Abstract
Objective
The aim of this study was to identify arterial blood gas (ABG) abnormalities, with a focus on a high anion gap (AG) metabolic acidosis and evaluate outcomes in coronavirus disease 2019 (COVID-19) patients admitted to the ICU.
Methods
A retrospective, observational study was conducted in a tertiary hospital in Cape Town during the first and second COVID-19 waves. Age, gender, sodium (Na), potassium (K), chloride (Cl), bicarbonate (HCO3std), pH, partial pressure of carbon dioxide (pCO2), creatinine, estimated glomerular filtration rate (eGFR), lactate levels and ABG results were obtained. The Pearson χ2 test or Fisher exact test and the Wilcoxon rank-sum test were used to compare mortality and survival. To identify factors associated with non-survival, a multivariable model was developed.
Results
This study included 465 patients, 226 (48%) of whom were female. The sample population’s median (IQR) age was 54.2 (46.1–61.3) years, and 63% of the patients died. ABG analyses found that 283 (61%) of the 465 patients had alkalosis (pH ≥ 7.45), 65 (14%) had acidosis (pH ≤ 7.35) and 117 (25%) had normal pH (7.35–7.45). In the group with alkalosis, 199 (70.3%) had a metabolic alkalosis and in the group with acidosis, 42 (64%) had a metabolic acidosis with an increased AG of more than 17. Non-survivors were older than survivors (56.4 years versus 50.3 years, p < .001).
Conclusion
Most of the COVID-19 patients admitted to the ICU had an alkalosis, and those with acidosis had a much worse prognosis. Higher AG metabolic acidosis was not associated with patients’ characteristics.
Introduction
The coronavirus disease 2019 (COVID-19) pandemic has caused over 537,880,995 infections and 6,315,850 deaths globally as of 17 June 2022. 1 South Africa has been the most affected country in Africa with 3,983,675 infections and 101,584 deaths to date. 1 As COVID-19 progressed, many patients required intensive care unit (ICU) admission leading to frequent arterial blood gas (ABG) analysis.
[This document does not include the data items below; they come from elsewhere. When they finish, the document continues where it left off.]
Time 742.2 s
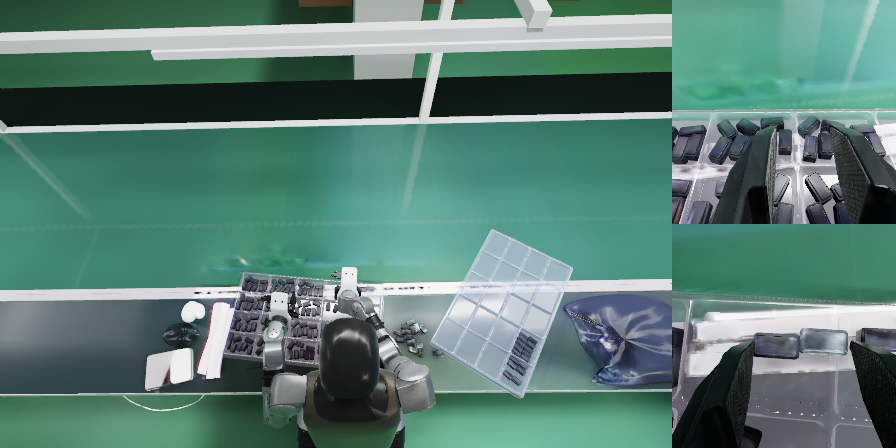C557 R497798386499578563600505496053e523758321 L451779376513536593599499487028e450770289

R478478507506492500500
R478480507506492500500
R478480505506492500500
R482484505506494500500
The most common ABG abnormality found in ICU admissions is usually a metabolic acidosis. 2 We have previously described that severely ill COVID-19 patients in our setting often presented with a metabolic alkalosis.2,3 Tropism of the virus for the lungs and kidneys may theoretically lead to frequent acid–base alterations due to pneumonia and acute kidney injury (AKI), respectively.4–6 We postulated that this may be due to activation of the renin–angiotensin–aldosterone system (RAAS) due to the virus binding to the angiotensin-converting enzyme-2 (ACE2) receptor. 7 Although there are few articles on ABG abnormalities in COVID-19, some studies have corroborated this finding of a metabolic alkalosis in ICU admissions.6,8,9 In fact, metabolic acidosis is associated with an increased mortality in these patients.6,10–12 The anion gap (AG) is described as the difference between measured anions and cations and is determined in metabolic acidosis to try to determine the underlying cause. 13 An increased AG metabolic acidosis is due to an accumulation of unmeasured anions such as lactate, ketones and those found in renal failure or poisoning. 14 There is a paucity of studies on ABG abnormalities in COVID-19 ICU admissions, and to our knowledge, Bezuidenhout et al. is the only study in Africa looking at ABG abnormalities in these patients. 2 No previous study has specifically examined AG in COVID-19. The aim of this study was to determine the ABG abnormalities and specifically investigate high AG metabolic acidosis and outcomes in COVID-19 ICU admissions during the first and second waves in a tertiary hospital in Cape Town, South Africa.
Materials and methods
Study setting
This retrospective cohort study took place at Tygerberg Hospital, a 1380-bed tertiary hospital in Cape Town, South Africa. The hospital provides tertiary services to approximately 3.5 million people from the Western Cape Province.
Study population
The study population consisted of all patients with a laboratory diagnosis of COVID-19 (admitted to the ICU from 27 March 2020 to 29 October 2020 and 4 November 2020 to 10 February 2021). This coincided with the first and second waves of COVID-19 experienced in South Africa. All the patients were over the age of 18 years and were included irrespective of possible underlying disorders.
Analytical methods
Admission ABG analyses were performed on a Gem Premier 3500™ (Instrumentation Laboratory, Werfen Group, USA) point of care ABG analyser used in the ICU. The pCO2 and pH were measured using a potentiometric method, and pO2 and lactate were measured amperometrically. The bicarbonate (HCO3) and base excess (BE) are calculated parameters. Regular internal quality control using the on-board Intelligent Quality Management® system was performed. Admission serum electrolyte and renal function tests were performed on the Roche Cobas® 6000 (Roche Diagnostics, Mannheim, Germany) platform. Sodium (Na) and potassium (K) were determined using indirect ion-selective electrode potentiometry, while urea and creatinine determination was based on kinetic and enzymatic assays, respectively. The laboratory is ISO15189 accredited by the South African National Accreditation Services (SANAS), result quality was validated with internal quality control and the laboratory participates in external quality control schemes. The estimated glomerular filtration rate (eGFR) was calculated using the Chronic Kidney Disease Epidemiology Collaboration (CKD-EPI) equation without correction for race, a calculation recommended by the Kidney Disease Improving Global Outcomes (KDIGO) report. 15 AG was determined using the formula Na – (Cl + HCO3). Lactate levels, eGFR and diabetes status were assessed to find a possible cause for increased AG.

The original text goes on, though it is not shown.